Sony started 2014 strongly at the Consumer Electronics Show in Las Vegas, winning two best-of-show awards for PlayStation 4 and the Xperia phone. The show’s highlight was news that Sony had sold 4.2 million Playstation 4’s in 2013 versus 3.0 million Xbox One’s. Sony appears set to sustain strong global momentum with the Japanese launch of the Playstation 4 in February. February is also rumored to mark the launch of Sony’s Xperia Z2 phone, with the potential for meaningful distribution expansion in North America and elsewhere.
Equity Position: Intrexon Corp (NYSE:XON) (“Intrexon”)
We initially invested in Intrexon in 2011 in a private round and have continued to accumulate shares since its IPO in August 2013. We believe that Intrexon is an innovation leader in synthetic biology with a unique value proposition and proven leadership team. Most attractive to us is Intrexon’s potential to transform multiple industries, including the health, food, and energy markets.
Synthetic biology is an emerging discipline that applies engineering design principles to biologic systems. Broadly speaking, synthetic biology is about the design, modification, and regulation of gene programs to produce a desired outcome, such as the production of a novel antibody from a cell culture, the optimization of a specific gene trait in crops, or the amplification of wild type natural gas metabolism into an industrially feasible process. Over the past 15 years, Intrexon has developed deep expertise in synthetic biology as well as the adjacent fields of process optimization and data analysis to create a unique technology platform that enables the iterative, directed improvement of experimental design.
To leverage its technology with collaborators, Intrexon has developed a unique business model that centers on Exclusive Channel Collaborations (ECCs) with partners. In exchange for providing access to their technology, Intrexon receives cost reimbursement (thus mitigating the need to raise additional external funds) and significant downstream economics. Because Intrexon’s technology is scalable, its capacity to sign ECCs across multiple industries is limited only by the ambition of its partners. Indeed, to date, Intrexon has already signed over 15 ECCs including, notably, with Johnson & Johnson. Over the course of 2014 and beyond, we anticipate that Intrexon will sign multiple ECCs, creating a broad pipeline of projects and diversifying away from specific product risk.
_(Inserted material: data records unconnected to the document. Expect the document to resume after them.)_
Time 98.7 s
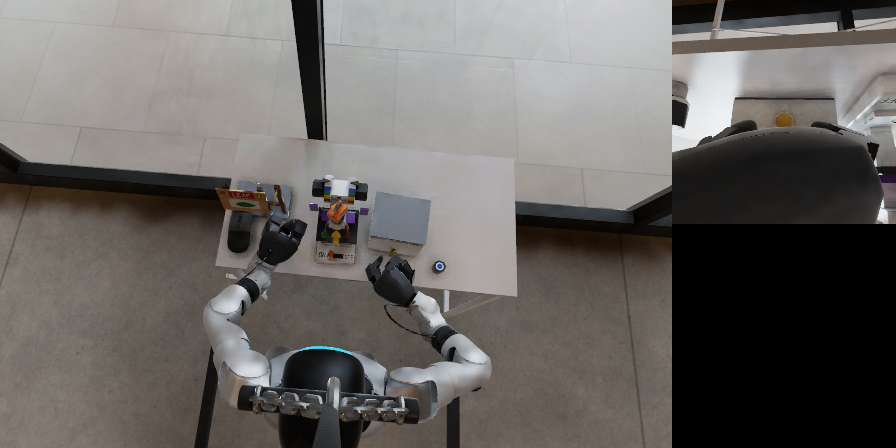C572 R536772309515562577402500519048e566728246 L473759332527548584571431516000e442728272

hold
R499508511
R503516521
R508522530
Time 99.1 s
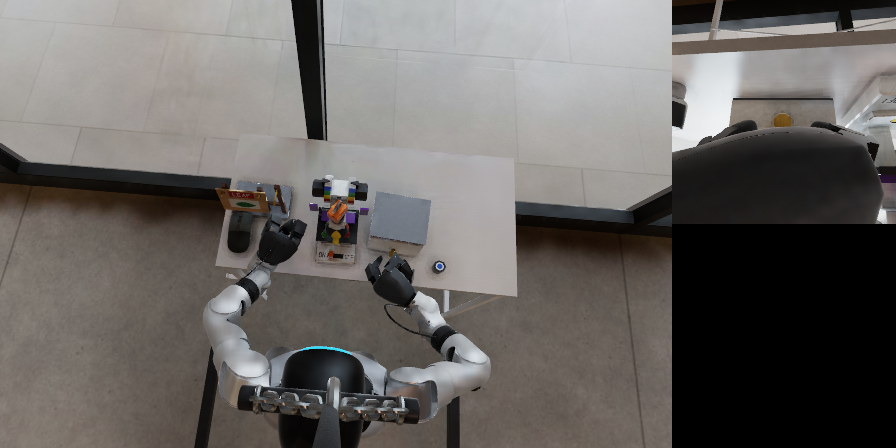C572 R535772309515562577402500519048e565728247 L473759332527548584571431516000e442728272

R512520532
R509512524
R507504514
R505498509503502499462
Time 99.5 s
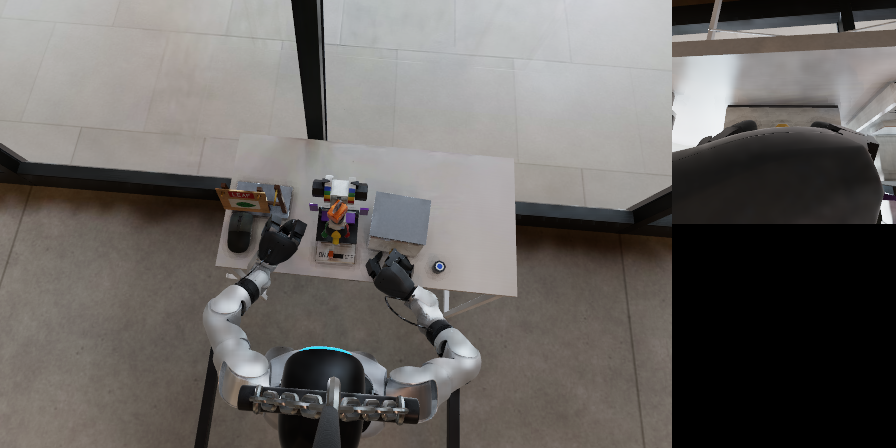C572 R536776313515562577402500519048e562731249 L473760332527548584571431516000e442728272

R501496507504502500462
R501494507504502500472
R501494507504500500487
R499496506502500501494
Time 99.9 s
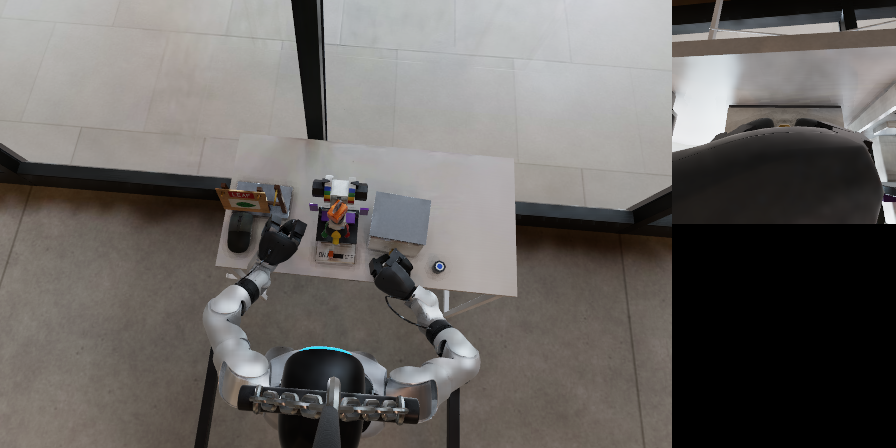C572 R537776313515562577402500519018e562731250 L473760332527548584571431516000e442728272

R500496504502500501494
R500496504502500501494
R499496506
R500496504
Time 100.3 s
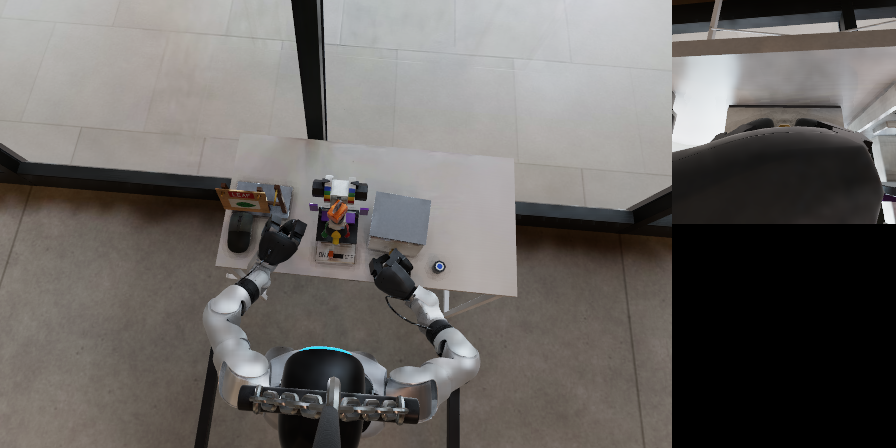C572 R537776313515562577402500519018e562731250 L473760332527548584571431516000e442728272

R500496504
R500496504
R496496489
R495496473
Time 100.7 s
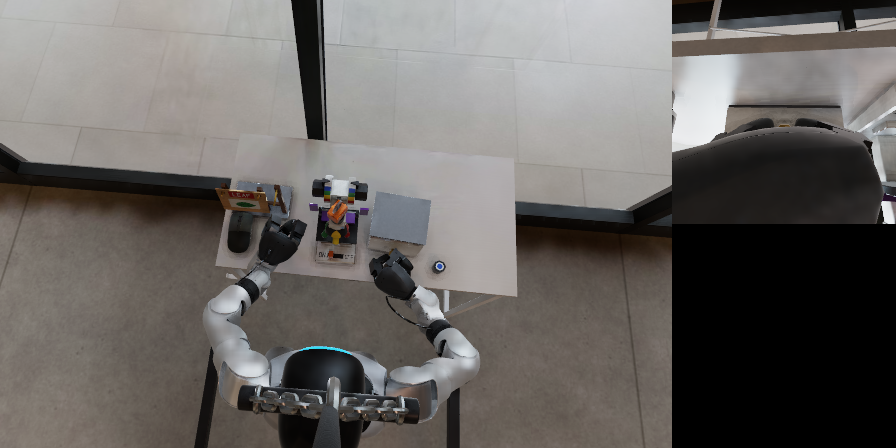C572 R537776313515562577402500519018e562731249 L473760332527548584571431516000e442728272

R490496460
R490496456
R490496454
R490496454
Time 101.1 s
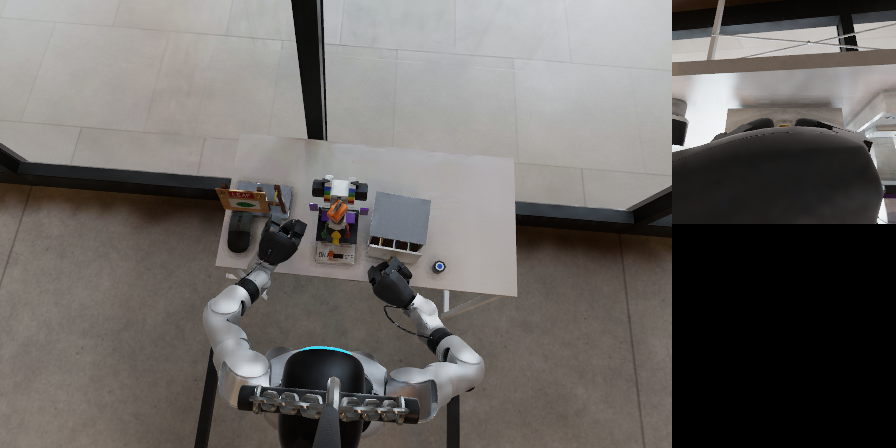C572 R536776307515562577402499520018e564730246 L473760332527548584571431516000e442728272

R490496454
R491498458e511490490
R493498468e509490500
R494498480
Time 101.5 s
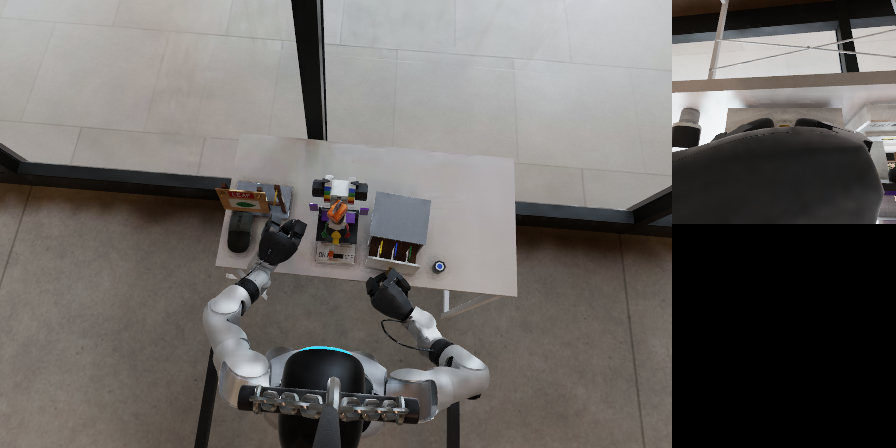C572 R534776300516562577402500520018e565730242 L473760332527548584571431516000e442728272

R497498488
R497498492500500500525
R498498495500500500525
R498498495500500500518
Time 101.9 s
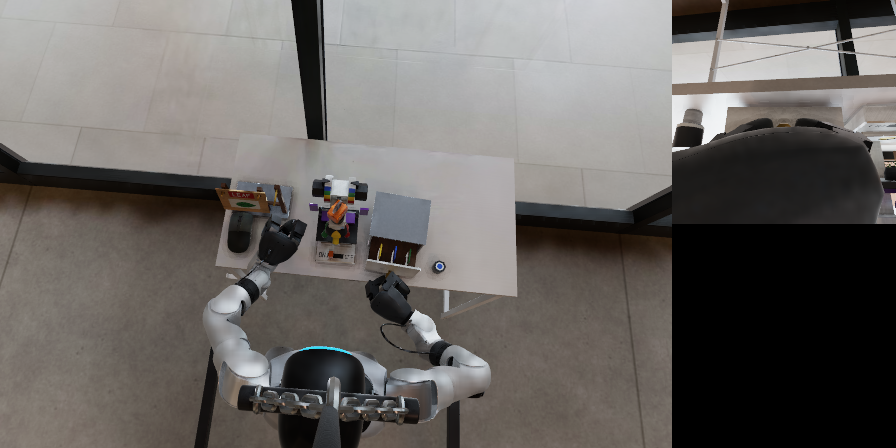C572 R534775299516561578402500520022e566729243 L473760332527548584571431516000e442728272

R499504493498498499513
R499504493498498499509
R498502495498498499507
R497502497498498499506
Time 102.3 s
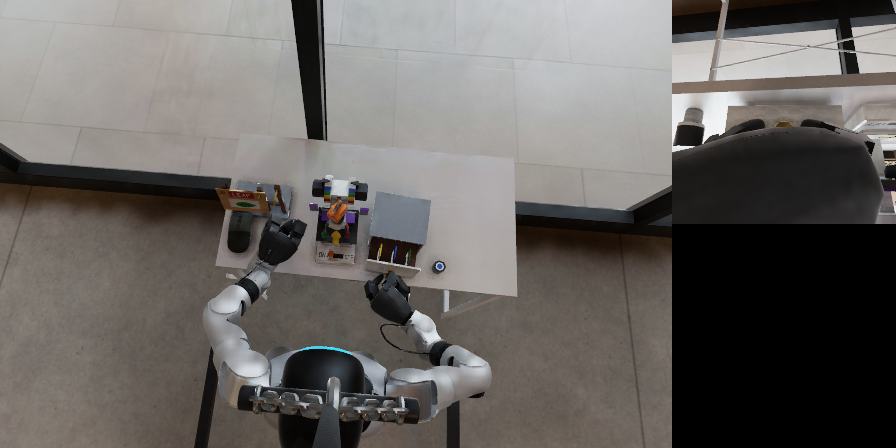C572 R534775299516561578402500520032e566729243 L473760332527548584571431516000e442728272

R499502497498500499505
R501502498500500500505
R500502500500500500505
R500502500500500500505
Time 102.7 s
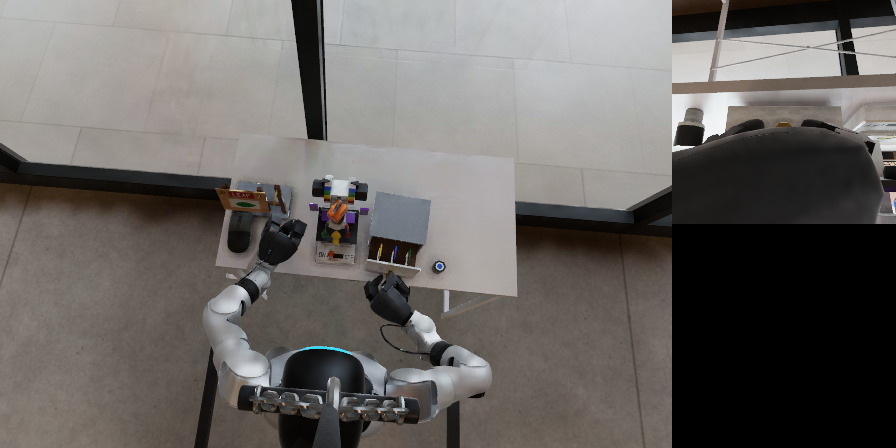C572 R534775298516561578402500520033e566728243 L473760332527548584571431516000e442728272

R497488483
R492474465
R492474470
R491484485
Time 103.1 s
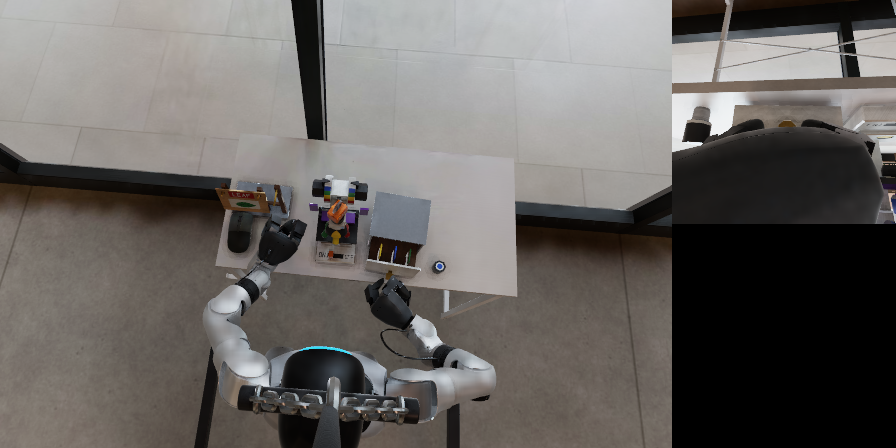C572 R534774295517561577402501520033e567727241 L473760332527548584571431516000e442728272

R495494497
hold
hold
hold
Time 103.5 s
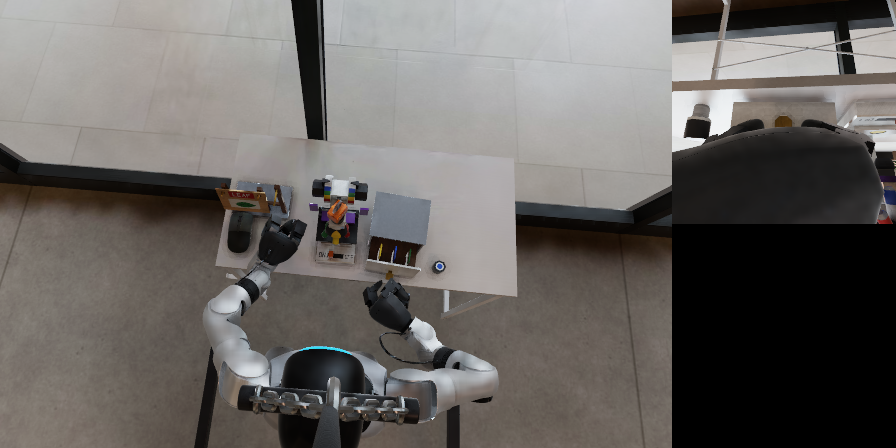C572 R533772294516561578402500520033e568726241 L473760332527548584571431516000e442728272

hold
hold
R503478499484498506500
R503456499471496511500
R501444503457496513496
Intrexon is led by Chairman and CEO Randal J. Kirk, one of the most successful healthcare leaders of all time. Kirk founded and led New River Pharmaceuticals until its acquisition by Shire, and led Clinical Data through the successful development and approval of the anti-depressant Viibryd before selling the company to Forest. While his track record of value creation speaks for itself, we especially like that Kirk has personally invested significantly.